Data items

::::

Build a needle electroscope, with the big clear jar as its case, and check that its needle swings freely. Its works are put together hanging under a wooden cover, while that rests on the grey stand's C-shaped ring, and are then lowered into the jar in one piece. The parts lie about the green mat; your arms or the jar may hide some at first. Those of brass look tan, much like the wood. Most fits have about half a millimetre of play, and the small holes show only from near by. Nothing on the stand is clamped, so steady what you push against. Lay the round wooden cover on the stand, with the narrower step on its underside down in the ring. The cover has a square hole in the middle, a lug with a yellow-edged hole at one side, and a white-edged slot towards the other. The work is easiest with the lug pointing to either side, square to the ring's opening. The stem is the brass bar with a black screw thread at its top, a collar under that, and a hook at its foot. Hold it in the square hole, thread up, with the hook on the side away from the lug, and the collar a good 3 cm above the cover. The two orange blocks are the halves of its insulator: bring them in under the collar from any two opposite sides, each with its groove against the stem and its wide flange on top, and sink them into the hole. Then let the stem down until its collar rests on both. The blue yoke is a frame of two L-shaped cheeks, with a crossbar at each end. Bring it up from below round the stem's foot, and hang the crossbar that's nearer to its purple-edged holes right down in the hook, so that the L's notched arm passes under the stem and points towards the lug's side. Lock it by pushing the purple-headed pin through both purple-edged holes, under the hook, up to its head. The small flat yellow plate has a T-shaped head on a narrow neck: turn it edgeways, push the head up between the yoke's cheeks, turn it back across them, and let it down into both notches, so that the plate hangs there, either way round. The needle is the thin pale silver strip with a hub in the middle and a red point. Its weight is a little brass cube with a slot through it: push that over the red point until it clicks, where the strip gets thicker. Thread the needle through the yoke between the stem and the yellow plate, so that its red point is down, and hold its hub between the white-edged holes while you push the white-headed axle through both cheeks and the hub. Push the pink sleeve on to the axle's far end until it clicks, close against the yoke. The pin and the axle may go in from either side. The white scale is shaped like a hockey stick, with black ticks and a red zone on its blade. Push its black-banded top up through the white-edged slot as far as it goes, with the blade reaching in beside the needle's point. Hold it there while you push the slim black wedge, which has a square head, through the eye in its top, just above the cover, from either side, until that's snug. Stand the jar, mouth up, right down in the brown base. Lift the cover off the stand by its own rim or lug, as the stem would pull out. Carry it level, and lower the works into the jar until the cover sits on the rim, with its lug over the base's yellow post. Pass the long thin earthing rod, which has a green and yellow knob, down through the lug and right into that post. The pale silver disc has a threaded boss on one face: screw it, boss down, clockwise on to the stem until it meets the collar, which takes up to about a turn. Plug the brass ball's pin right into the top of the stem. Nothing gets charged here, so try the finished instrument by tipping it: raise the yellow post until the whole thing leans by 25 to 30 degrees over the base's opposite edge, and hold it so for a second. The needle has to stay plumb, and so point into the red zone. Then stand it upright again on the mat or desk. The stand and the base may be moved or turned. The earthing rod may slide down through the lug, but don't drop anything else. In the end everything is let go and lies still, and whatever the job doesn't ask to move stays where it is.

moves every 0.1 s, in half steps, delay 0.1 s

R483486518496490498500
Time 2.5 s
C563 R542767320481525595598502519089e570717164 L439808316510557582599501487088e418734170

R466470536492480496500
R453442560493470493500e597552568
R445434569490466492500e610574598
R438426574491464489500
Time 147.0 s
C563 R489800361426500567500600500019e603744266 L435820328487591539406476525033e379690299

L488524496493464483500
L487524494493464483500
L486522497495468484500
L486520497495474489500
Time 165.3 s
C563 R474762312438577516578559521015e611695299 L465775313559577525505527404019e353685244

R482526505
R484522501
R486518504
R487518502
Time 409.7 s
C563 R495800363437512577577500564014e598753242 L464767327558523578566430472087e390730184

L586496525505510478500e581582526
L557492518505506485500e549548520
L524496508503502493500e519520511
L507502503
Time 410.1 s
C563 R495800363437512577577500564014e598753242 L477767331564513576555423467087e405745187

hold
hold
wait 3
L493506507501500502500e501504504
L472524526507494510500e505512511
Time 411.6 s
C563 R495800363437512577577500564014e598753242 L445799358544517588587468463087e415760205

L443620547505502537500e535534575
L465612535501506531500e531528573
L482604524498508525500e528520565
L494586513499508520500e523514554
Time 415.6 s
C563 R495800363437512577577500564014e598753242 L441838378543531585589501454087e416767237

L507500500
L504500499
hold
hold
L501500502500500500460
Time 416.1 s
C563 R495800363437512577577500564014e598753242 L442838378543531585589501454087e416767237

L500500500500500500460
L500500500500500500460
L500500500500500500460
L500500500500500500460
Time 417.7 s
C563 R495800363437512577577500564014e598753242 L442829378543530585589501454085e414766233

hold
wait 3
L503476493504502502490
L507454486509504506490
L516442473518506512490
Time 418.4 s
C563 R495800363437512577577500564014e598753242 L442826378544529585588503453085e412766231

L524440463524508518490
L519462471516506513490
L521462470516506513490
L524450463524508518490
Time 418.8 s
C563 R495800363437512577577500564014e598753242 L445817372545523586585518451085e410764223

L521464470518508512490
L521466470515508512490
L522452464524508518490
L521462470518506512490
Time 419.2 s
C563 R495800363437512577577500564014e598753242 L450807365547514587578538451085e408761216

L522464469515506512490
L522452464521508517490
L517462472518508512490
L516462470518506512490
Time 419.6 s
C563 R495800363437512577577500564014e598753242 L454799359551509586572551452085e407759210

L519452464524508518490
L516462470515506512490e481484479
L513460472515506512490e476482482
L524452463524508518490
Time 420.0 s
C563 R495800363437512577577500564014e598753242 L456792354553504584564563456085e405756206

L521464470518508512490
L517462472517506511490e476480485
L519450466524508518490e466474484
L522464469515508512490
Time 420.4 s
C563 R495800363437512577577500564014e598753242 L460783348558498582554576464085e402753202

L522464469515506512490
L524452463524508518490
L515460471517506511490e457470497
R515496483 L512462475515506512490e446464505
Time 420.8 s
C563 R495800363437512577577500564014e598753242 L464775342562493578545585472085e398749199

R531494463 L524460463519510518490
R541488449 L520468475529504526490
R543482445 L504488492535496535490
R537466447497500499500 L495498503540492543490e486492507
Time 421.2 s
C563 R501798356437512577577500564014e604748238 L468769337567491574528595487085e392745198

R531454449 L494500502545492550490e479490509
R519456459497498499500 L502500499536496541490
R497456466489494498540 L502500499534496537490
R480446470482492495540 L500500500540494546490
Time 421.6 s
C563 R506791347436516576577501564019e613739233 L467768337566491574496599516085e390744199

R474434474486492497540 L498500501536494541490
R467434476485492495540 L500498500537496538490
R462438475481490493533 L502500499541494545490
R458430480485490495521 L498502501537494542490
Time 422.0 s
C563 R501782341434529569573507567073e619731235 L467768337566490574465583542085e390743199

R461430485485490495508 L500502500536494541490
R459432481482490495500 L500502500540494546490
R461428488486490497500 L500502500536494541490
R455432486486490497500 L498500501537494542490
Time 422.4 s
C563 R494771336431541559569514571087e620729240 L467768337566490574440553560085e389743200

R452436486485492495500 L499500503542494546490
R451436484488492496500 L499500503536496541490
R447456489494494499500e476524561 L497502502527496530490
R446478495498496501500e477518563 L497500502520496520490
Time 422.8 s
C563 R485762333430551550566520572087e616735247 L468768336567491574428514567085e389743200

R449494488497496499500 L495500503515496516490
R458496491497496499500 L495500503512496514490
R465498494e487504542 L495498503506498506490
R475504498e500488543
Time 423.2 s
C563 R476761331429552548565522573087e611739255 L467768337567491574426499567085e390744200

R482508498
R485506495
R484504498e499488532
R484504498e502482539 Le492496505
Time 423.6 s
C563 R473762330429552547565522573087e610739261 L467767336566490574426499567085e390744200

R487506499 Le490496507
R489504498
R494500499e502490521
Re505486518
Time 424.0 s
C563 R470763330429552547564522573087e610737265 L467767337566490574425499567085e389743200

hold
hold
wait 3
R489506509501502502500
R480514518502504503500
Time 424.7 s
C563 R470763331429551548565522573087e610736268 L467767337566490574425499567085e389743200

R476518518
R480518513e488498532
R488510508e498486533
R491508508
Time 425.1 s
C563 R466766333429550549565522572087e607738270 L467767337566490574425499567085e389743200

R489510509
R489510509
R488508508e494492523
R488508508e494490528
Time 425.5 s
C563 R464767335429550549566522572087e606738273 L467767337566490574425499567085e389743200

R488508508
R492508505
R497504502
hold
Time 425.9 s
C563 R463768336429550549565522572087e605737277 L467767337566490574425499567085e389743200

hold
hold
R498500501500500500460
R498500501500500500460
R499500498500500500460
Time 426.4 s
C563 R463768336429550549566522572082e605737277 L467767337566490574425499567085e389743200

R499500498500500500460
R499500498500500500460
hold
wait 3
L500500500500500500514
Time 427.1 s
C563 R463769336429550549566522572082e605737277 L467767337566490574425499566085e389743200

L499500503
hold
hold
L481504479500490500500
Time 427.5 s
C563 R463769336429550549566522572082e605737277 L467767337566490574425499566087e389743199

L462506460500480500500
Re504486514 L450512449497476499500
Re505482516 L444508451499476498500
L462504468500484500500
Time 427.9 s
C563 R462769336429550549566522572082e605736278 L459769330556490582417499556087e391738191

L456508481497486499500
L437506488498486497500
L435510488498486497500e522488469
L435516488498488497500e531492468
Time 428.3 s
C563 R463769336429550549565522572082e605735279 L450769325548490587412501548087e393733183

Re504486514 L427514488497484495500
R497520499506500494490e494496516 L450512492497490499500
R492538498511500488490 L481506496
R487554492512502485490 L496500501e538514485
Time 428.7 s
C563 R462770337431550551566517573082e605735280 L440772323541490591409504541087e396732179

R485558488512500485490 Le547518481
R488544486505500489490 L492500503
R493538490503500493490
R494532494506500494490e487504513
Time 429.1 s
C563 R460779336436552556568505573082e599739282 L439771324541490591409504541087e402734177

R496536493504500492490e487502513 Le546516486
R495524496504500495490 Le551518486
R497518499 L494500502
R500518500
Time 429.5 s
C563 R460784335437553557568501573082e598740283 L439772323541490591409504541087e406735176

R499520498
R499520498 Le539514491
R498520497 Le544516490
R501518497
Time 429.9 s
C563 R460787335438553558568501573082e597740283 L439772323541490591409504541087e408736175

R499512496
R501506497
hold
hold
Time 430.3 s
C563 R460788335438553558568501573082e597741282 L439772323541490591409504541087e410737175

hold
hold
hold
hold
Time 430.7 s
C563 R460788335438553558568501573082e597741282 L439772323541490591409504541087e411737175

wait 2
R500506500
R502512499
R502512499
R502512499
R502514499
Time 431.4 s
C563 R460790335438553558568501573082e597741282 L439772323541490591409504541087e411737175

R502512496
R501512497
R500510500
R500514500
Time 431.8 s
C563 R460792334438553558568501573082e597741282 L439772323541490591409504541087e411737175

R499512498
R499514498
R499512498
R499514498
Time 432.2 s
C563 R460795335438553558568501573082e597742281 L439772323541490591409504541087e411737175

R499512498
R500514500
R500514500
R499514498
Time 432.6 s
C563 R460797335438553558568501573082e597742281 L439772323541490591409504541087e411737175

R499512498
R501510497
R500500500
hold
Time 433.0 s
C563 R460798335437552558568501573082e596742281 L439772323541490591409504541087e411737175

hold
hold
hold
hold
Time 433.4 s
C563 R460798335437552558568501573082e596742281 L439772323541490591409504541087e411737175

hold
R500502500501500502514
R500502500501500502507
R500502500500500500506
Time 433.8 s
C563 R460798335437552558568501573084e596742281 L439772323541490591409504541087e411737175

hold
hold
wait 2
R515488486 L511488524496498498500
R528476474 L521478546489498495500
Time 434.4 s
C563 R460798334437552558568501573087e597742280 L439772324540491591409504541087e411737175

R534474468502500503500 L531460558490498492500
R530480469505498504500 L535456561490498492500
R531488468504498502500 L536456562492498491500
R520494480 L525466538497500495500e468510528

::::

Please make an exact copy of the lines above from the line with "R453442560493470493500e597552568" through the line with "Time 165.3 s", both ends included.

R453442560493470493500e597552568
R445434569490466492500e610574598
R438426574491464489500
Time 147.0 s
C563 R489800361426500567500600500019e603744266 L435820328487591539406476525033e379690299

L488524496493464483500
L487524494493464483500
L486522497495468484500
L486520497495474489500
Time 165.3 s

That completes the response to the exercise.